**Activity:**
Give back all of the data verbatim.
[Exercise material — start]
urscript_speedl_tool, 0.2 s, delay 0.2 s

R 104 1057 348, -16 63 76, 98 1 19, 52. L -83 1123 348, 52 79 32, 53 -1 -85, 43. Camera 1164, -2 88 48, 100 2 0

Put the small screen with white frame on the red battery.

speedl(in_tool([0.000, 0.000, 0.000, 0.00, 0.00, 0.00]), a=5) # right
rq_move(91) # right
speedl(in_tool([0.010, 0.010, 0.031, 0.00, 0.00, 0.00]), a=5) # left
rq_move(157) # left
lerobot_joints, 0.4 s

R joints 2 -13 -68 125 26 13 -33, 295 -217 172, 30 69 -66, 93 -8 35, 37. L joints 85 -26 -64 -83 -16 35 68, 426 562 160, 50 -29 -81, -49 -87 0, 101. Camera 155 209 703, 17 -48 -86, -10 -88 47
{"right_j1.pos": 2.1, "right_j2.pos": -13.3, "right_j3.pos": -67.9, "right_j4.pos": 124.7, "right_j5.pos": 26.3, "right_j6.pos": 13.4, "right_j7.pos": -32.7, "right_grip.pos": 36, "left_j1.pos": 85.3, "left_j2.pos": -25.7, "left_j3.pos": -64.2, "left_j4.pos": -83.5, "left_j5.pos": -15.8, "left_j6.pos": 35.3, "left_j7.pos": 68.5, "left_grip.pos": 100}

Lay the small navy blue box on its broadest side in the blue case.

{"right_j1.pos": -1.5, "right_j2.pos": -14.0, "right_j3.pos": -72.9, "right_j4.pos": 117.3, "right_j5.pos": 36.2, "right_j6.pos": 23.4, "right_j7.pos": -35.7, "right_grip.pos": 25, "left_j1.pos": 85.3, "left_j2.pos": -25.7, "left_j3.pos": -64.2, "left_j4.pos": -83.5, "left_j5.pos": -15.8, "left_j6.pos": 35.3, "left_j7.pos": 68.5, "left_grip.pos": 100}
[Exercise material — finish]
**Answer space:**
urscript_speedl_tool, 0.2 s, delay 0.2 s

R 104 1057 348, -16 63 76, 98 1 19, 52. L -83 1123 348, 52 79 32, 53 -1 -85, 43. Camera 1164, -2 88 48, 100 2 0

Put the small screen with white frame on the red battery.

speedl(in_tool([0.000, 0.000, 0.000, 0.00, 0.00, 0.00]), a=5) # right
rq_move(91) # right
speedl(in_tool([0.010, 0.010, 0.031, 0.00, 0.00, 0.00]), a=5) # left
rq_move(157) # left
lerobot_joints, 0.4 s

R joints 2 -13 -68 125 26 13 -33, 295 -217 172, 30 69 -66, 93 -8 35, 37. L joints 85 -26 -64 -83 -16 35 68, 426 562 160, 50 -29 -81, -49 -87 0, 101. Camera 155 209 703, 17 -48 -86, -10 -88 47
{"right_j1.pos": 2.1, "right_j2.pos": -13.3, "right_j3.pos": -67.9, "right_j4.pos": 124.7, "right_j5.pos": 26.3, "right_j6.pos": 13.4, "right_j7.pos": -32.7, "right_grip.pos": 36, "left_j1.pos": 85.3, "left_j2.pos": -25.7, "left_j3.pos": -64.2, "left_j4.pos": -83.5, "left_j5.pos": -15.8, "left_j6.pos": 35.3, "left_j7.pos": 68.5, "left_grip.pos": 100}

Lay the small navy blue box on its broadest side in the blue case.

{"right_j1.pos": -1.5, "right_j2.pos": -14.0, "right_j3.pos": -72.9, "right_j4.pos": 117.3, "right_j5.pos": 36.2, "right_j6.pos": 23.4, "right_j7.pos": -35.7, "right_grip.pos": 25, "left_j1.pos": 85.3, "left_j2.pos": -25.7, "left_j3.pos": -64.2, "left_j4.pos": -83.5, "left_j5.pos": -15.8, "left_j6.pos": 35.3, "left_j7.pos": 68.5, "left_grip.pos": 100}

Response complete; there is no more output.